There was no significant change in growth cone morphology at the TPOC/SOT intersection (Fig. 5K; Fig. 6ee-hh). The number of growth cone processes did not change significantly (Table 1). Within both this and the previous region, there was the greatest variability in the number of growth cone processes (Table 1). Also in both regions, filopodia were evenly distributed on both dorsal and ventral sides of the growth cone (Table 2).

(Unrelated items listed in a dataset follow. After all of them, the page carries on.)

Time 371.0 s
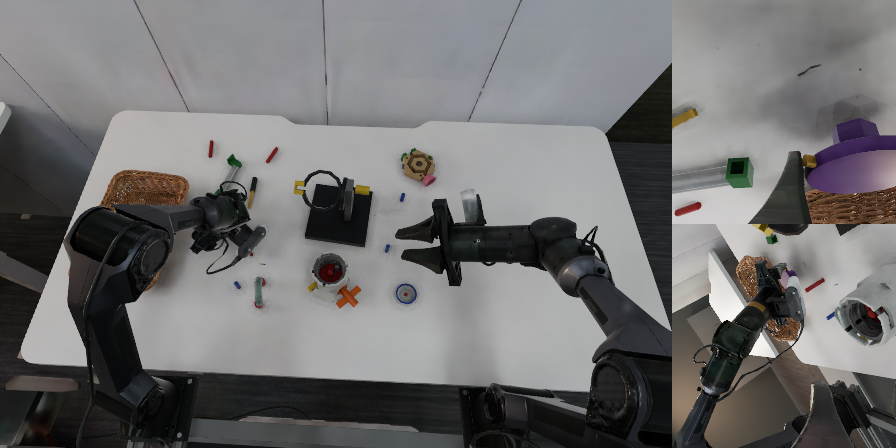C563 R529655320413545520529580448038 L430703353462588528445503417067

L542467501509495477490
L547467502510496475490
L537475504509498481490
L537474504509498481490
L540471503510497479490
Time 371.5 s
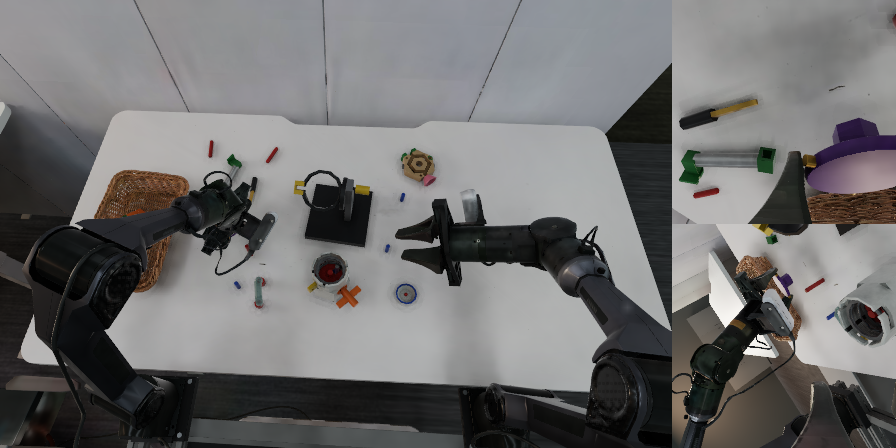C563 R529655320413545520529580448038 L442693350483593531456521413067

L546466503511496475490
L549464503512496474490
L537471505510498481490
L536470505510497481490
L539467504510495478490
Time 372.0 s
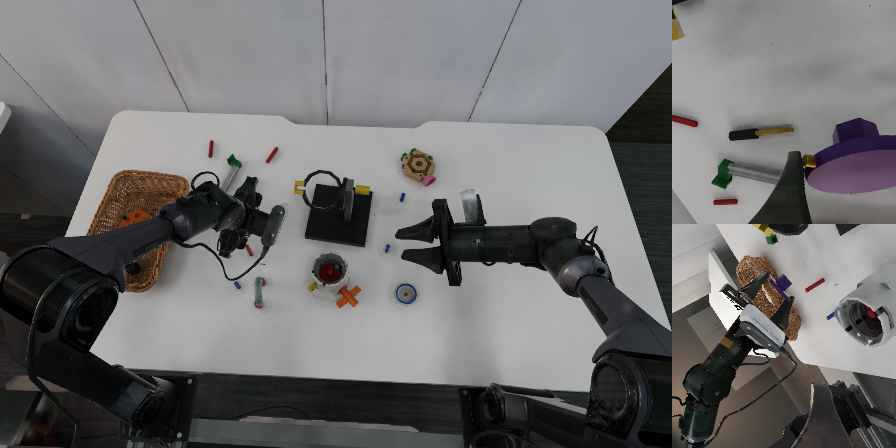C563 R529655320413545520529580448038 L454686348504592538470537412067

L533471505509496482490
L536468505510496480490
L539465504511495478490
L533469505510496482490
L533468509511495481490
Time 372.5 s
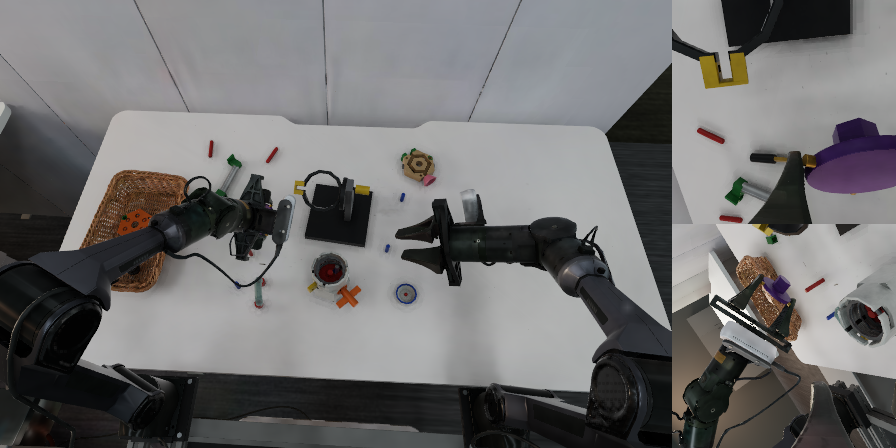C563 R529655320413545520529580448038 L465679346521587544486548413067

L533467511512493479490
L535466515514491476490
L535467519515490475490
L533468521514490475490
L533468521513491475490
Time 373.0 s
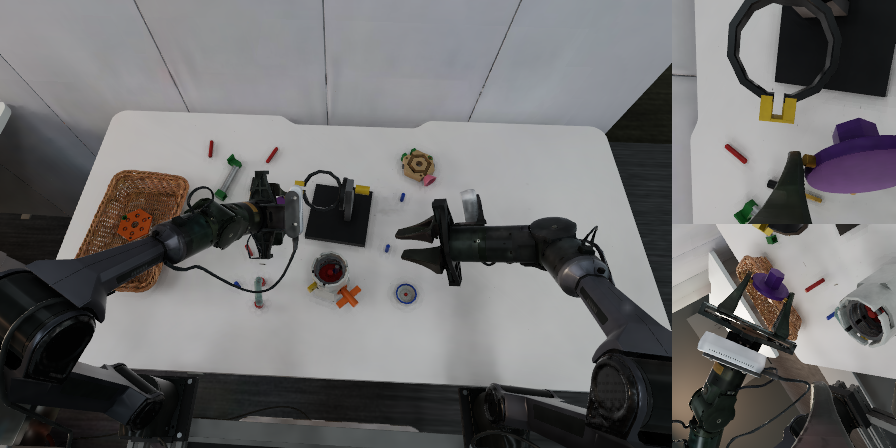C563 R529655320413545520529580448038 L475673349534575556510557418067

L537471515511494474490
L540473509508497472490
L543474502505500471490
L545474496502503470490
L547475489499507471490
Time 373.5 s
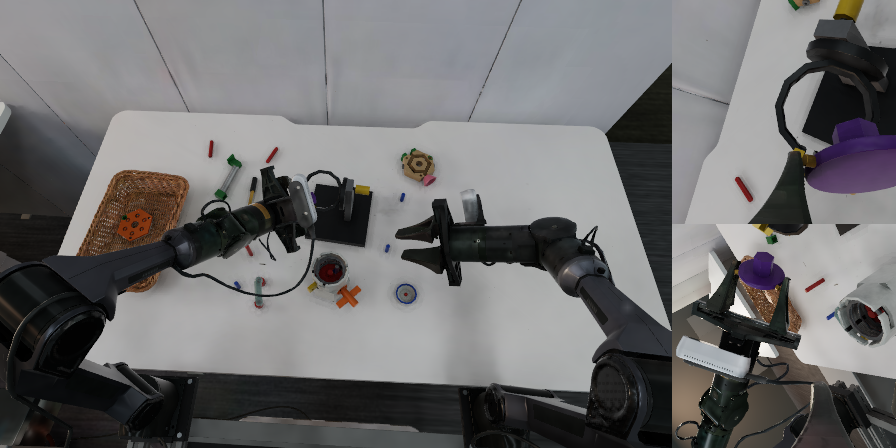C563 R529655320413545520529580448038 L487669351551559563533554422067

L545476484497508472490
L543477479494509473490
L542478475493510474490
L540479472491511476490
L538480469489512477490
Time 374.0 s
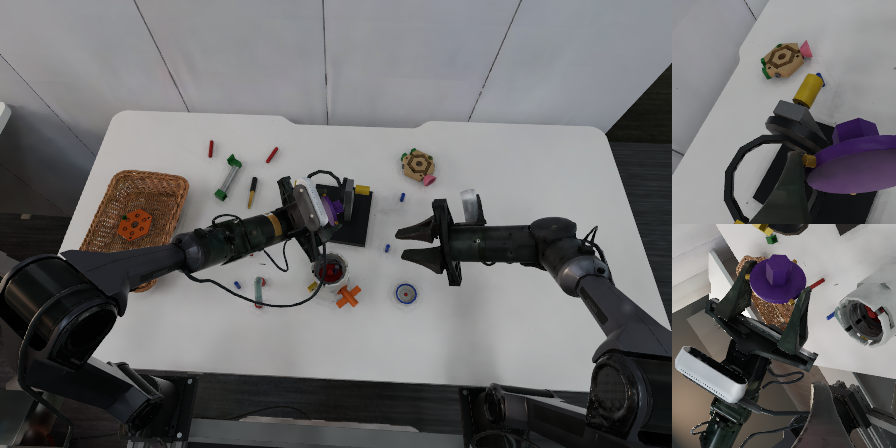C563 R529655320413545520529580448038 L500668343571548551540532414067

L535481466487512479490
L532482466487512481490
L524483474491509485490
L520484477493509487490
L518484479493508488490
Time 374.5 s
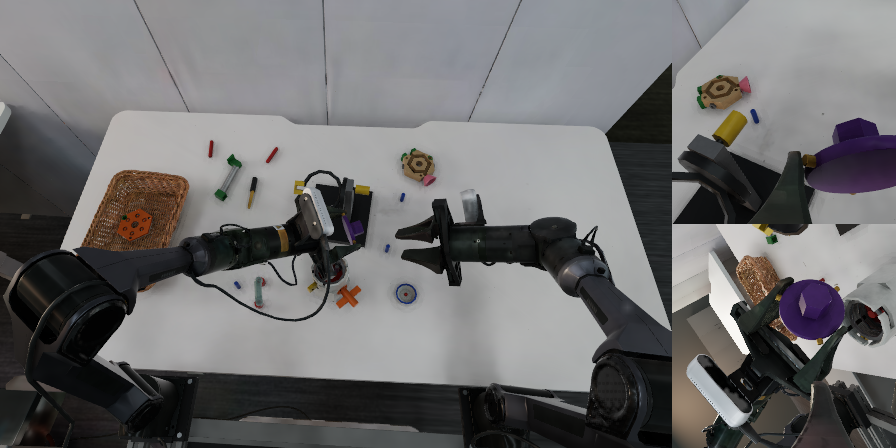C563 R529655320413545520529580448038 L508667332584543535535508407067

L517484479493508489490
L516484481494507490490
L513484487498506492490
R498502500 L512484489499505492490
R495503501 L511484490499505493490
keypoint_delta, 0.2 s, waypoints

Growth cone complexity decreased considerably between the SOT/TPOC intersection and the POC (Fig. 5L-N; Fig. 6ii-ss, Table 1). The leading edge of the growth cone frequently displayed no processes at all (for example Fig. 6ii,oo,qq). For those axons that did possess growth cone processes, 75 % were directed dorsally (Table 2). Within the contralateral TPOC, the growth cones retained their extremely simple morphology (Fig. 6tt-ww; Table 1).
Filopodia were selectively retained at regions where the growth cone had encountered divergent axonal pathways. In 87.5 % of the preparations in which the growth cone was between the TPOC/SOT intersection and the POC, filopodia or axon collaterals were retained at the TPOC/SOT intersection. Of these filopodia, 79 % were directed dorsally towards the SOT (Table 2). Of epiphysial axons with growth cones within the TPOC, 56% also retained collaterals directed caudally at the DVDT/TPOC intersection.
Growth cones that emerged from the epiphysis after the pioneer, generally did not grow independently to the TPOC, rather they followed those axons that preceded them within the DVDT. Anterograde labelling of the ‘follower’ growth cones within the DVDT show,ed that they were usually closely associated with the axon of the leading growth cone (which by these stages had already turned rostrally into the TPOC) (Fig. 7). For this reason, it was often not possible to resolve their exact morphology and we did not attempt to examine systematically the morphology of these ‘follower’ growth cones.
Availability of an alternative axonal pathway at the SOT/TPOC intersection
Epiphysial growth cones encounter two divergent axonal pathways at the TPOC/SOT intersection; one towards the telencephalon in the SOT, and the other towards the POC in the TPOC. Do the epiphyseal growth cones have access to both of these pathways or do they simply grow towards the POC because they do not have access to the SOT?
An examination of the growth cones shown in Fig. 6 (ee-ss) shows that the epiphysial growth cones project filopodia into the SOT suggesting that they had physical access to both tracts. Furthermore, in a single preparation, we observed the leading epiphysial growth cone within the wrong pathway (Fig. 8), indicating that the SOT is a permissive substratum for epiphysial growth cones. These results are strong evidence that epiphysial growth cones encounter two divergent axonal pathways at the TPOC/SOT intersection, sample both, and almost invariably choose the TPOC over the SOT.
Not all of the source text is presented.